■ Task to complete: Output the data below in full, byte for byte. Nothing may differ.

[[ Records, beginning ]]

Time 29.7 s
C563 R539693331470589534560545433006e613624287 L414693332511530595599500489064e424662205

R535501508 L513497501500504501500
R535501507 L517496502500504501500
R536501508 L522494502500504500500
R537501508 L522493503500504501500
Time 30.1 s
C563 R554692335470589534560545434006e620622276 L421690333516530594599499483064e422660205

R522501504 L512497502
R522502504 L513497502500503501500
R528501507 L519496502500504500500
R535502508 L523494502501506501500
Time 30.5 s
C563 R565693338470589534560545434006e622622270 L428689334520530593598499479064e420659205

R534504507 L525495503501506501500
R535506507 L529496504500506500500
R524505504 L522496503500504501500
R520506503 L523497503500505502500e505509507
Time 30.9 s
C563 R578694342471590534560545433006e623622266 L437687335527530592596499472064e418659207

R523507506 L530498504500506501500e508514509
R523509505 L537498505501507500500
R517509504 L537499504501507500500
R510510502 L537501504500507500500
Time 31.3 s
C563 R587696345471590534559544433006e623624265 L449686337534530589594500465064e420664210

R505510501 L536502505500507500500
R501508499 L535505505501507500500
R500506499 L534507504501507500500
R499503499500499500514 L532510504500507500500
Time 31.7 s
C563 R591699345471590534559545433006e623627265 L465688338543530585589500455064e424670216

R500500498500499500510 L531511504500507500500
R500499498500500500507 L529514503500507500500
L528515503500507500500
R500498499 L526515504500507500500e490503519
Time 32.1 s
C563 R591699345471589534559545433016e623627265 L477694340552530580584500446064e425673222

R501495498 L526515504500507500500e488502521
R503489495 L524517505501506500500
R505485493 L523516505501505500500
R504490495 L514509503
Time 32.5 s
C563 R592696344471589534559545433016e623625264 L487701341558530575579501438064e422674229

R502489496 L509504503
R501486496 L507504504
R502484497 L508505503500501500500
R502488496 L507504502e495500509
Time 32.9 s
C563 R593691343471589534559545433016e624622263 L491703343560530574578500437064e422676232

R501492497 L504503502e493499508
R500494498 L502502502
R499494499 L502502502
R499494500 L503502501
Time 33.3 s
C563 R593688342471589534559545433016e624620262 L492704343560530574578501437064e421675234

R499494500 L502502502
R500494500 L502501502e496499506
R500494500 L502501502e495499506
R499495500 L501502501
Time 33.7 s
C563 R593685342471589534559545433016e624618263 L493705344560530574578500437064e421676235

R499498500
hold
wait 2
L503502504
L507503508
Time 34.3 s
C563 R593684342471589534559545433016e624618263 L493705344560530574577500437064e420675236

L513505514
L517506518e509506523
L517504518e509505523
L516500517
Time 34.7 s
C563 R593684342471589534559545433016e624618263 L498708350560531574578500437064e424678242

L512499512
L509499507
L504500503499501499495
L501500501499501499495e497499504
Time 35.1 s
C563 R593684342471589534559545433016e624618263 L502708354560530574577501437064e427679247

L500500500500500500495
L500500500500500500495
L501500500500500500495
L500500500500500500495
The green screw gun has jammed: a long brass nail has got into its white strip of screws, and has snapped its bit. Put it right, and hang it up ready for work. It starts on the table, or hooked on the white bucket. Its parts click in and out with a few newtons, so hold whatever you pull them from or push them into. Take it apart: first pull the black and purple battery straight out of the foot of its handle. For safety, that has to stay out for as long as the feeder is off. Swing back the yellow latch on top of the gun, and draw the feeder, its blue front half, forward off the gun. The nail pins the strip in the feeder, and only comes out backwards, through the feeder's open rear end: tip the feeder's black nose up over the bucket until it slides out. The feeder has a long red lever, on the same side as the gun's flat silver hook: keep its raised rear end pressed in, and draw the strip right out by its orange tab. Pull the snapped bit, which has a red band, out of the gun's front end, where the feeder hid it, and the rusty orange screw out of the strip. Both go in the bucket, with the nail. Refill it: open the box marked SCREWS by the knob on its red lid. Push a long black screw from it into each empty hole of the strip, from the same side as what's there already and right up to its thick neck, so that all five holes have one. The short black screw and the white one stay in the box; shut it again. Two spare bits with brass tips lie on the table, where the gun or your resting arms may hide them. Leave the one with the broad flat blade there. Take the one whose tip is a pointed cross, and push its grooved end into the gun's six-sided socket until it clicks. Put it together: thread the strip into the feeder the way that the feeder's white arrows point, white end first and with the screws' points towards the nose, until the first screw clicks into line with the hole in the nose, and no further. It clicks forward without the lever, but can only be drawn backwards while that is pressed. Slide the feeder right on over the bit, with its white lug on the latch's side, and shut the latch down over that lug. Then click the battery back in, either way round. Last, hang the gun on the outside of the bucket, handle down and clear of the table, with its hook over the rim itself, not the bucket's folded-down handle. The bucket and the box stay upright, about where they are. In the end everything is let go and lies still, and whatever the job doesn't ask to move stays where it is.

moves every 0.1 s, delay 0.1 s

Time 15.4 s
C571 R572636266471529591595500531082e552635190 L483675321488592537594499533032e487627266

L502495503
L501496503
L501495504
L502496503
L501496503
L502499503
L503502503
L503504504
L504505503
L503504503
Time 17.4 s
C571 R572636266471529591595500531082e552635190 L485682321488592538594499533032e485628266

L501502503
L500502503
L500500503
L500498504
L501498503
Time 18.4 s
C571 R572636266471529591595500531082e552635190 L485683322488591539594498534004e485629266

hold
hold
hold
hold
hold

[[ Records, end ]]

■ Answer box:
Time 29.7 s
C563 R539693331470589534560545433006e613624287 L414693332511530595599500489064e424662205

R535501508 L513497501500504501500
R535501507 L517496502500504501500
R536501508 L522494502500504500500
R537501508 L522493503500504501500
Time 30.1 s
C563 R554692335470589534560545434006e620622276 L421690333516530594599499483064e422660205

R522501504 L512497502
R522502504 L513497502500503501500
R528501507 L519496502500504500500
R535502508 L523494502501506501500
Time 30.5 s
C563 R565693338470589534560545434006e622622270 L428689334520530593598499479064e420659205

R534504507 L525495503501506501500
R535506507 L529496504500506500500
R524505504 L522496503500504501500
R520506503 L523497503500505502500e505509507
Time 30.9 s
C563 R578694342471590534560545433006e623622266 L437687335527530592596499472064e418659207

R523507506 L530498504500506501500e508514509
R523509505 L537498505501507500500
R517509504 L537499504501507500500
R510510502 L537501504500507500500
Time 31.3 s
C563 R587696345471590534559544433006e623624265 L449686337534530589594500465064e420664210

R505510501 L536502505500507500500
R501508499 L535505505501507500500
R500506499 L534507504501507500500
R499503499500499500514 L532510504500507500500
Time 31.7 s
C563 R591699345471590534559545433006e623627265 L465688338543530585589500455064e424670216

R500500498500499500510 L531511504500507500500
R500499498500500500507 L529514503500507500500
L528515503500507500500
R500498499 L526515504500507500500e490503519
Time 32.1 s
C563 R591699345471589534559545433016e623627265 L477694340552530580584500446064e425673222

R501495498 L526515504500507500500e488502521
R503489495 L524517505501506500500
R505485493 L523516505501505500500
R504490495 L514509503
Time 32.5 s
C563 R592696344471589534559545433016e623625264 L487701341558530575579501438064e422674229

R502489496 L509504503
R501486496 L507504504
R502484497 L508505503500501500500
R502488496 L507504502e495500509
Time 32.9 s
C563 R593691343471589534559545433016e624622263 L491703343560530574578500437064e422676232

R501492497 L504503502e493499508
R500494498 L502502502
R499494499 L502502502
R499494500 L503502501
Time 33.3 s
C563 R593688342471589534559545433016e624620262 L492704343560530574578501437064e421675234

R499494500 L502502502
R500494500 L502501502e496499506
R500494500 L502501502e495499506
R499495500 L501502501
Time 33.7 s
C563 R593685342471589534559545433016e624618263 L493705344560530574578500437064e421676235

R499498500
hold
wait 2
L503502504
L507503508
Time 34.3 s
C563 R593684342471589534559545433016e624618263 L493705344560530574577500437064e420675236

L513505514
L517506518e509506523
L517504518e509505523
L516500517
Time 34.7 s
C563 R593684342471589534559545433016e624618263 L498708350560531574578500437064e424678242

L512499512
L509499507
L504500503499501499495
L501500501499501499495e497499504
Time 35.1 s
C563 R593684342471589534559545433016e624618263 L502708354560530574577501437064e427679247

L500500500500500500495
L500500500500500500495
L501500500500500500495
L500500500500500500495
The green screw gun has jammed: a long brass nail has got into its white strip of screws, and has snapped its bit. Put it right, and hang it up ready for work. It starts on the table, or hooked on the white bucket. Its parts click in and out with a few newtons, so hold whatever you pull them from or push them into. Take it apart: first pull the black and purple battery straight out of the foot of its handle. For safety, that has to stay out for as long as the feeder is off. Swing back the yellow latch on top of the gun, and draw the feeder, its blue front half, forward off the gun. The nail pins the strip in the feeder, and only comes out backwards, through the feeder's open rear end: tip the feeder's black nose up over the bucket until it slides out. The feeder has a long red lever, on the same side as the gun's flat silver hook: keep its raised rear end pressed in, and draw the strip right out by its orange tab. Pull the snapped bit, which has a red band, out of the gun's front end, where the feeder hid it, and the rusty orange screw out of the strip. Both go in the bucket, with the nail. Refill it: open the box marked SCREWS by the knob on its red lid. Push a long black screw from it into each empty hole of the strip, from the same side as what's there already and right up to its thick neck, so that all five holes have one. The short black screw and the white one stay in the box; shut it again. Two spare bits with brass tips lie on the table, where the gun or your resting arms may hide them. Leave the one with the broad flat blade there. Take the one whose tip is a pointed cross, and push its grooved end into the gun's six-sided socket until it clicks. Put it together: thread the strip into the feeder the way that the feeder's white arrows point, white end first and with the screws' points towards the nose, until the first screw clicks into line with the hole in the nose, and no further. It clicks forward without the lever, but can only be drawn backwards while that is pressed. Slide the feeder right on over the bit, with its white lug on the latch's side, and shut the latch down over that lug. Then click the battery back in, either way round. Last, hang the gun on the outside of the bucket, handle down and clear of the table, with its hook over the rim itself, not the bucket's folded-down handle. The bucket and the box stay upright, about where they are. In the end everything is let go and lies still, and whatever the job doesn't ask to move stays where it is.

moves every 0.1 s, delay 0.1 s

Time 15.4 s
C571 R572636266471529591595500531082e552635190 L483675321488592537594499533032e487627266

L502495503
L501496503
L501495504
L502496503
L501496503
L502499503
L503502503
L503504504
L504505503
L503504503
Time 17.4 s
C571 R572636266471529591595500531082e552635190 L485682321488592538594499533032e485628266

L501502503
L500502503
L500500503
L500498504
L501498503
Time 18.4 s
C571 R572636266471529591595500531082e552635190 L485683322488591539594498534004e485629266

hold
hold
hold
hold
hold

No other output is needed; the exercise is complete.